On Tuesday, the Universe API (and by extension our platform generally) experienced a period of severely degraded performance. This period lasted 73 minutes, starting at 9:07 UTC and ending at 10:20 UTC. Additionally, we experienced a second period of degraded performance at 14:10 UTC through 14:15 UTC.
I am reaching out to apologize.
Universe knows how important service reliability is to your business. We work hard to maintain an industry-leading level of reliability, and today we failed in that core mission. The analysis below represents the preliminary results of our investigation into this incident. We will invest in the appropriate process and infrastructure remediations to prevent this issue from recurring, and to accelerate our time-to-resolution in the future. Over the trailing 12 months, we have maintained an uptime of 99.95% on our core API, and we will seek to earn back this reputation.
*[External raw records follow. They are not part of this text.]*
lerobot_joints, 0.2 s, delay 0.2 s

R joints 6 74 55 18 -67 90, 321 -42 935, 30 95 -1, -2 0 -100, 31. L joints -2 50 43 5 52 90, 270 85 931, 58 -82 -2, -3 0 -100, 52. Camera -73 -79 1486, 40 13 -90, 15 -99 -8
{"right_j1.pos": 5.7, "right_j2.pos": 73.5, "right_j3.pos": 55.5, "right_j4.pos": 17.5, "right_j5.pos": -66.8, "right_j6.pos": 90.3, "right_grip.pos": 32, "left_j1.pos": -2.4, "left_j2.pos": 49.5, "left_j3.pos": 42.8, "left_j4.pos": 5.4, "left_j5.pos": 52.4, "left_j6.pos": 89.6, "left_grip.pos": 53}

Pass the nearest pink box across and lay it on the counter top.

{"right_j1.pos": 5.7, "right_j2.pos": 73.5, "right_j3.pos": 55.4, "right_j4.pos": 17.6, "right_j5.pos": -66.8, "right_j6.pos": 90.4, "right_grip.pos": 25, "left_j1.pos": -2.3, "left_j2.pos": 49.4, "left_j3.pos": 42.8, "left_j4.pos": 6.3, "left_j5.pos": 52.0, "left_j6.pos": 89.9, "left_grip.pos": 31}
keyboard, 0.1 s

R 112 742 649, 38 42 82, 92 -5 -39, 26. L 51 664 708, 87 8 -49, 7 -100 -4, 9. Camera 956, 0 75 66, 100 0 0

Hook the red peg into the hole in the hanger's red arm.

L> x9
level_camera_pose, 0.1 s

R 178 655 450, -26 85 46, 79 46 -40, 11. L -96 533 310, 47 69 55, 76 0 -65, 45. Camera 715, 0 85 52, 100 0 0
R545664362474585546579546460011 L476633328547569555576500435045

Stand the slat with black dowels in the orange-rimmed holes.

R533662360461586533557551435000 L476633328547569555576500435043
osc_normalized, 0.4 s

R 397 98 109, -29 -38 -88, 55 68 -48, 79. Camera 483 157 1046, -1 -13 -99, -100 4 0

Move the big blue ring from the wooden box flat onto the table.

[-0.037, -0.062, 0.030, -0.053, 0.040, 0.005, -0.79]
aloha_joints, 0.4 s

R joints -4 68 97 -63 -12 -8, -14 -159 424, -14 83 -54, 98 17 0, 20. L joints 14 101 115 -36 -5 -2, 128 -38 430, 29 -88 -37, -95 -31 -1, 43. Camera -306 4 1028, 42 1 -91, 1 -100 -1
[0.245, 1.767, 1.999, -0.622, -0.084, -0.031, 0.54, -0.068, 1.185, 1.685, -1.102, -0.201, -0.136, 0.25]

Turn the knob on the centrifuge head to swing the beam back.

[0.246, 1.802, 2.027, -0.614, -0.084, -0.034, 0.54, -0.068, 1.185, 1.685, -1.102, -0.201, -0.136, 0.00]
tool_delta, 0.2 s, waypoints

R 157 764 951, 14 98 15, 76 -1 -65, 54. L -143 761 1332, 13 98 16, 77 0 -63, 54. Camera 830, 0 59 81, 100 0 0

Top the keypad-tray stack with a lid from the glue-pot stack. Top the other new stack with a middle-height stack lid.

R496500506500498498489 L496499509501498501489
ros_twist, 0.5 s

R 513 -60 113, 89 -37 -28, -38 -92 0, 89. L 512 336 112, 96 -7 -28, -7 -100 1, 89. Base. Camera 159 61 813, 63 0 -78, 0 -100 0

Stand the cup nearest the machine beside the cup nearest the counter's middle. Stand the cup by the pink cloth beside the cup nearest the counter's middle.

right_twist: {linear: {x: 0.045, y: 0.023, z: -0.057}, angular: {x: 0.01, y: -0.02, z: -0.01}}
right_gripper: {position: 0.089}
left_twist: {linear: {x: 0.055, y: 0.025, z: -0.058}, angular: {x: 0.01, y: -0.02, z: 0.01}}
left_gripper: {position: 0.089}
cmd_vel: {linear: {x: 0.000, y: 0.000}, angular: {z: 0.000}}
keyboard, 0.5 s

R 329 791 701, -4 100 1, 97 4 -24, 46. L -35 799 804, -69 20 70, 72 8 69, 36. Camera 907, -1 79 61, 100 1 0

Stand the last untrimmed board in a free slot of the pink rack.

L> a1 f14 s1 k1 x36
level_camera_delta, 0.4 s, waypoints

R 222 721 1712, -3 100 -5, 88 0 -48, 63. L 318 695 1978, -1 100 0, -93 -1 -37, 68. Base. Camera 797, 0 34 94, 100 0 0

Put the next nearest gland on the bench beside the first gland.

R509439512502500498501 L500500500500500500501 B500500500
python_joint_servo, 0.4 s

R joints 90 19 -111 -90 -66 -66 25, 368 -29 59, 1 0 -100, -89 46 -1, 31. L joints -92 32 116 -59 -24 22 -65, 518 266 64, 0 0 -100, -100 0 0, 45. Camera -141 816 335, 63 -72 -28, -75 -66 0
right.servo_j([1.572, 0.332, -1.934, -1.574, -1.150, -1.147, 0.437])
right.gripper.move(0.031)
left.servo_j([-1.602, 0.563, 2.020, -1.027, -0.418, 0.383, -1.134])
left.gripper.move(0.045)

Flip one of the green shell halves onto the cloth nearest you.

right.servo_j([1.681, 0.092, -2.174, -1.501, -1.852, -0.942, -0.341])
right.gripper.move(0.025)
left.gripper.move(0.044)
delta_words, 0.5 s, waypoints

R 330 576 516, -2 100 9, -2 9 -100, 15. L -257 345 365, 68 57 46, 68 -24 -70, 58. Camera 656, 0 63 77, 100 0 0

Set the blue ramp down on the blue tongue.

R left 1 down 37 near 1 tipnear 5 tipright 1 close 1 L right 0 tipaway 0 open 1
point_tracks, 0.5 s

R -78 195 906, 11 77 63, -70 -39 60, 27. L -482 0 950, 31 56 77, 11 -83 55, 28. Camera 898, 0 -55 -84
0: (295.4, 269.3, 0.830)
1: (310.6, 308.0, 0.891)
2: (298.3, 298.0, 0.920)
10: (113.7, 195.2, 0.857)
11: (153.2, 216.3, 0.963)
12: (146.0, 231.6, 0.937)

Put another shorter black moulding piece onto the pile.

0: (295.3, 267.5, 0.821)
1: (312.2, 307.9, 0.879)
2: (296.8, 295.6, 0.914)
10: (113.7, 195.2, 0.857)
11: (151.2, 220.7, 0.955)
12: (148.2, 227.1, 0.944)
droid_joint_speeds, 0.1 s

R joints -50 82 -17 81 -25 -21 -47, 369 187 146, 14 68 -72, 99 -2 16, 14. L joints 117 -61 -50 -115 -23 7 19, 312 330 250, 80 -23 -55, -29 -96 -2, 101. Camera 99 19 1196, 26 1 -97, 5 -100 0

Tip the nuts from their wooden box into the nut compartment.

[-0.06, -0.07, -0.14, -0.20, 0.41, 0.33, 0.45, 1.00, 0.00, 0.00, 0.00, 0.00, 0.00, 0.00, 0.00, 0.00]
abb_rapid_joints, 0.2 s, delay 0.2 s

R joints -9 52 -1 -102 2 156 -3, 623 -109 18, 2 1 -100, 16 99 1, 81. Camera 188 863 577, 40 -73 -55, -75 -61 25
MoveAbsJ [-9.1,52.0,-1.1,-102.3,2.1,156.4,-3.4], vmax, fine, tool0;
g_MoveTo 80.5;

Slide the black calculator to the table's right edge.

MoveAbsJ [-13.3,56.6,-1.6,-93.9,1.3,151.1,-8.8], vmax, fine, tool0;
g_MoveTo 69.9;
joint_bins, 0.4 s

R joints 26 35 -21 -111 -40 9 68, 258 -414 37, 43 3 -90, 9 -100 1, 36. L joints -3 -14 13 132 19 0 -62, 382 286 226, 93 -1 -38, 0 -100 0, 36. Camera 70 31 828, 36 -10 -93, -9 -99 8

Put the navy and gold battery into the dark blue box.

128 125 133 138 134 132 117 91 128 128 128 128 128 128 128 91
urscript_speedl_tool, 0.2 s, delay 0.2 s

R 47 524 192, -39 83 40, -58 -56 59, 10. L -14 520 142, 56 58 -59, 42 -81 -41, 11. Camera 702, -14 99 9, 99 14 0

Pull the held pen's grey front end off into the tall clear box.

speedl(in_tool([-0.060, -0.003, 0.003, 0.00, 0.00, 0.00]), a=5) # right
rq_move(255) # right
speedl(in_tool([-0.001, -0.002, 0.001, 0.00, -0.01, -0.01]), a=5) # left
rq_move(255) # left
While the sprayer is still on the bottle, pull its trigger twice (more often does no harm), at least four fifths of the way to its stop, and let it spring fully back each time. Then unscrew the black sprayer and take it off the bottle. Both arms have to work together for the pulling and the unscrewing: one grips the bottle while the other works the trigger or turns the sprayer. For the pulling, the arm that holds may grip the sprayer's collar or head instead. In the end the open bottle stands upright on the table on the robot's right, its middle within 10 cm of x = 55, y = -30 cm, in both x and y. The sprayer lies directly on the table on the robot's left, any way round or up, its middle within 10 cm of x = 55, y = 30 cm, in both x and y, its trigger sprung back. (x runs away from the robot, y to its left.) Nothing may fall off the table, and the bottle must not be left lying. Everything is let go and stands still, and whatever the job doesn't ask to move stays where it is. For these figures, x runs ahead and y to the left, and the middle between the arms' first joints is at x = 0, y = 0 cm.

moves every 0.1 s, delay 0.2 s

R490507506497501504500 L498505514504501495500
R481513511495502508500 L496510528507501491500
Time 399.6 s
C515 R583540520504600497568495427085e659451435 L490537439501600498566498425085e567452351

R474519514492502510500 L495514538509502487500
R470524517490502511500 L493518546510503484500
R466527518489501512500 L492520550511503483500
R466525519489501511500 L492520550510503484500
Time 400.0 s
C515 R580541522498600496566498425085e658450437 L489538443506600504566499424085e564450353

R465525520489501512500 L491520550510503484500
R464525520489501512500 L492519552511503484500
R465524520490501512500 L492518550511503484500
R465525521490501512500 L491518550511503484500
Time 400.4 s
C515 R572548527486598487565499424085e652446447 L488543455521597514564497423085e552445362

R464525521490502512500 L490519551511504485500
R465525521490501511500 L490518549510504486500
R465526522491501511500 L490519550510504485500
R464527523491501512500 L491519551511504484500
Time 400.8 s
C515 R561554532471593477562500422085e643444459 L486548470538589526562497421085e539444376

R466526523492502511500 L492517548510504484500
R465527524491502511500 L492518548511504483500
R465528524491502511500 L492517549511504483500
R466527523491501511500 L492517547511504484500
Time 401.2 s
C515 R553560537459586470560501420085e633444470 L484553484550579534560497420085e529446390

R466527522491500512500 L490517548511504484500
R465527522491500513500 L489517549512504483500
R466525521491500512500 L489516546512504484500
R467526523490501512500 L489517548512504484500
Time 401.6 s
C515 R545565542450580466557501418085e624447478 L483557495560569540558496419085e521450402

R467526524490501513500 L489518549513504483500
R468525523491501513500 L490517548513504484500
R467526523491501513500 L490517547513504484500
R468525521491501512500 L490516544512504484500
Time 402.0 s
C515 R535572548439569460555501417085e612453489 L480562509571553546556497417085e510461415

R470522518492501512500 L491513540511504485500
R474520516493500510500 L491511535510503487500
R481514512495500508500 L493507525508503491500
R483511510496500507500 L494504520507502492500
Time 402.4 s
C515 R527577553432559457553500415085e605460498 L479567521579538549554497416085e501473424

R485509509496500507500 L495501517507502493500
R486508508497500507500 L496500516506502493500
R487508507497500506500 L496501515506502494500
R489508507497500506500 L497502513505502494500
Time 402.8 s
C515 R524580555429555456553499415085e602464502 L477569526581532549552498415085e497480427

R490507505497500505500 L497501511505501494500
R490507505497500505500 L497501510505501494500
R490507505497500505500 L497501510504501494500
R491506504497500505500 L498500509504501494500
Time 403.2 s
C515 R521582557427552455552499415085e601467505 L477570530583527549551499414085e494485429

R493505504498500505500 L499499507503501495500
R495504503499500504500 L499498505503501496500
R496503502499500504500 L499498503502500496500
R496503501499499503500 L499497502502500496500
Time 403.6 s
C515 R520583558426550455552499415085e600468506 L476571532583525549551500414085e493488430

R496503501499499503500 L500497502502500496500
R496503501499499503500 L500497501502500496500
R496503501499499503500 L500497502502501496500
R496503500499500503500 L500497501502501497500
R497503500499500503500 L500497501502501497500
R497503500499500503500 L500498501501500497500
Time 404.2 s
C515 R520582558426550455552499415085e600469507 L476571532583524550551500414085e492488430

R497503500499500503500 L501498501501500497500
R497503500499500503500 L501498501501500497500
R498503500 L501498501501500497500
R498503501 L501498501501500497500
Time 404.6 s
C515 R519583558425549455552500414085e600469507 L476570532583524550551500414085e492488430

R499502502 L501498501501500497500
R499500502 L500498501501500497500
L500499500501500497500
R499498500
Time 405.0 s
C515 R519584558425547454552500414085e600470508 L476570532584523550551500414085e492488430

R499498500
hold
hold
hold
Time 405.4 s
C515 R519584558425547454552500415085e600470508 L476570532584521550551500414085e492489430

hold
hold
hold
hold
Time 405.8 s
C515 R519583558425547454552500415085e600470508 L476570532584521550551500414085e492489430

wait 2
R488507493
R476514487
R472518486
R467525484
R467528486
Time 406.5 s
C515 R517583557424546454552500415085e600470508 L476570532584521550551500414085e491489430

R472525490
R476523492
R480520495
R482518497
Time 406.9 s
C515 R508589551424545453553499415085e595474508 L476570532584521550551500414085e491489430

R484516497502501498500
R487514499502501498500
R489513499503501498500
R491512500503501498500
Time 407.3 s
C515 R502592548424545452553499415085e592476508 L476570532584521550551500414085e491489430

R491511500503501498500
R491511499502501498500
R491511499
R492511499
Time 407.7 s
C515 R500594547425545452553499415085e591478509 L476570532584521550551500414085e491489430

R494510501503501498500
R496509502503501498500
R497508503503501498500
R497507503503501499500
Joshua Kelly - Universe CTO
9:07 UTC - A latency alarm is triggered on the core API
9:30 UTC - Incident response management begins with our operations team
9:35 UTC - The first course of action for our incident response is to allocate additional server resources in AWS (in our core API autoscaling group). At the time, it was believed that increased demand due to an onsale concurrent with this event was the origin of the issue.
9:36 UTC - Global checkout queue for Universe is paused, to observe effects of increased server resources.
9:40 UTC - Latency decreases, incident operations team believes the issue has been addressed. Queue is re-enabled at a slower inflow.
9:45 UTC - After 5 minutes, high latency is once again observed on the platform. Queue is once again paused. Further investigation begins.
10:06 UTC - By this time, the operations incident team identifies that the source of high latency is not, in fact, service demand but specifically slow query performance in the database managing user Sessions. This database manages both user Sessions and user reporting needs. Disruptions caused to Sessions access by expensive reporting queries are particularly disruptive to the platform, because Session access is required to resolve any and all API queries requiring user authentication. These API queries constitute the bulk of our “operational” activities. The operations incident team escalates the issue to the core development team in the Eastern Standard Timezone.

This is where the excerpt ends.